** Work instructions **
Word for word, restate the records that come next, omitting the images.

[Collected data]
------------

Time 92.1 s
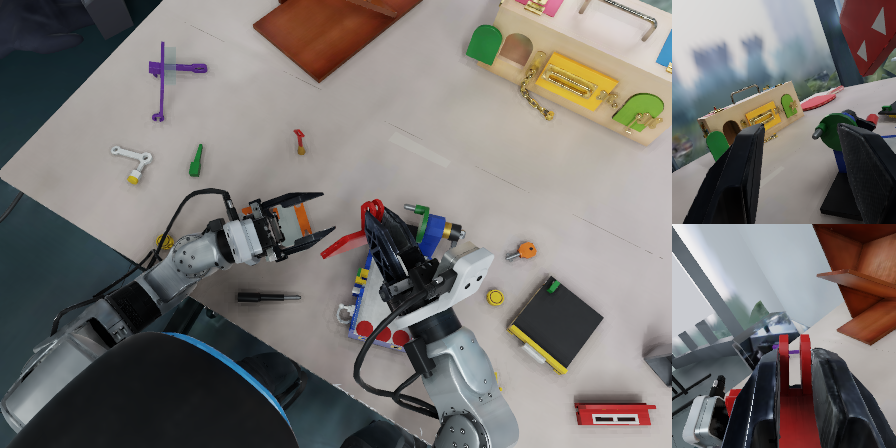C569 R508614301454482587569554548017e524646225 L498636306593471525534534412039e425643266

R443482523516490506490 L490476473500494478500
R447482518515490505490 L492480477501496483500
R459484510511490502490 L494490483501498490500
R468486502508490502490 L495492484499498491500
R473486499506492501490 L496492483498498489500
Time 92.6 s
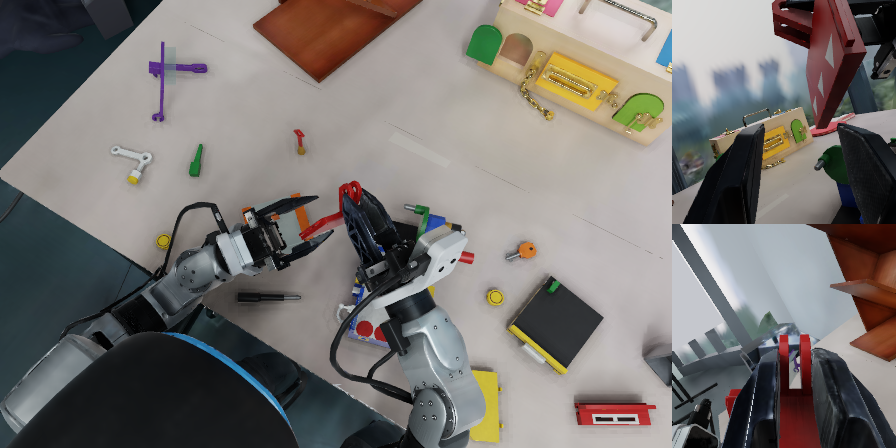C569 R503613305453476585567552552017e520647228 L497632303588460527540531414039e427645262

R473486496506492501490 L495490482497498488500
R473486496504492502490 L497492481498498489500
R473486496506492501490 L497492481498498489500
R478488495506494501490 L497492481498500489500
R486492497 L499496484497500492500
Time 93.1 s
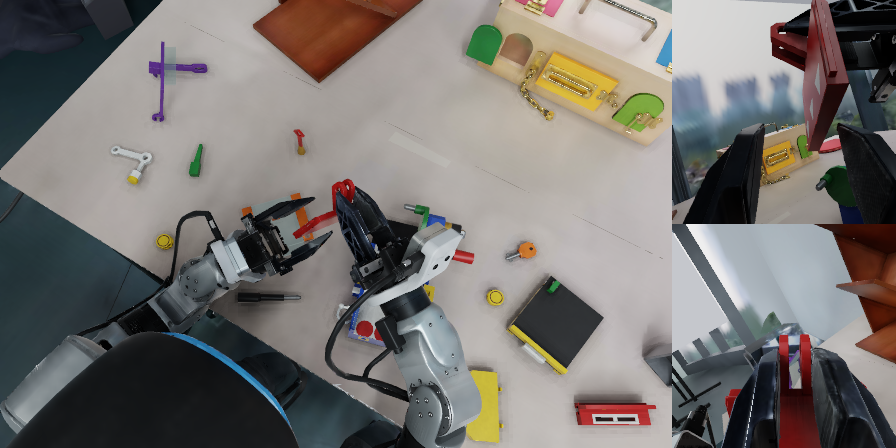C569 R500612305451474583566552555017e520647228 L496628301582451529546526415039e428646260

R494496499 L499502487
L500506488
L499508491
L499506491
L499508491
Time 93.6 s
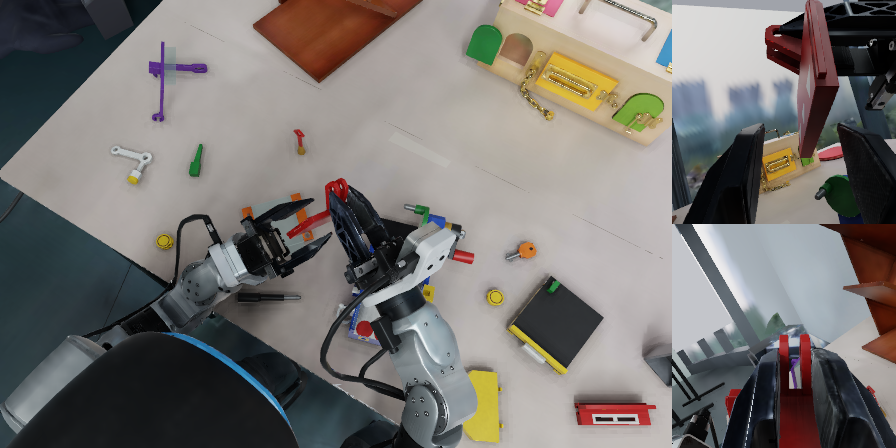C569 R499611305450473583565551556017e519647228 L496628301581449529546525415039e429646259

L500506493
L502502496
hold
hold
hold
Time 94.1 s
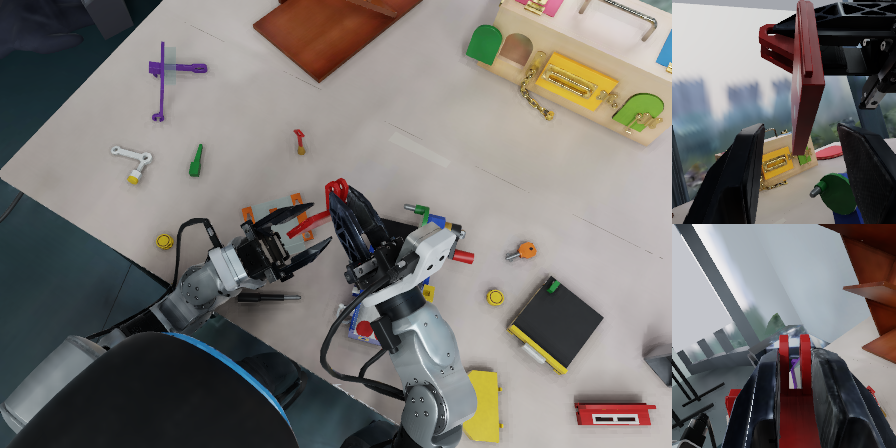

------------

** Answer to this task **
Time 92.1 s
C569 R508614301454482587569554548017e524646225 L498636306593471525534534412039e425643266

R443482523516490506490 L490476473500494478500
R447482518515490505490 L492480477501496483500
R459484510511490502490 L494490483501498490500
R468486502508490502490 L495492484499498491500
R473486499506492501490 L496492483498498489500
Time 92.6 s
C569 R503613305453476585567552552017e520647228 L497632303588460527540531414039e427645262

R473486496506492501490 L495490482497498488500
R473486496504492502490 L497492481498498489500
R473486496506492501490 L497492481498498489500
R478488495506494501490 L497492481498500489500
R486492497 L499496484497500492500
Time 93.1 s
C569 R500612305451474583566552555017e520647228 L496628301582451529546526415039e428646260

R494496499 L499502487
L500506488
L499508491
L499506491
L499508491
Time 93.6 s
C569 R499611305450473583565551556017e519647228 L496628301581449529546525415039e429646259

L500506493
L502502496
hold
hold
hold
Time 94.1 s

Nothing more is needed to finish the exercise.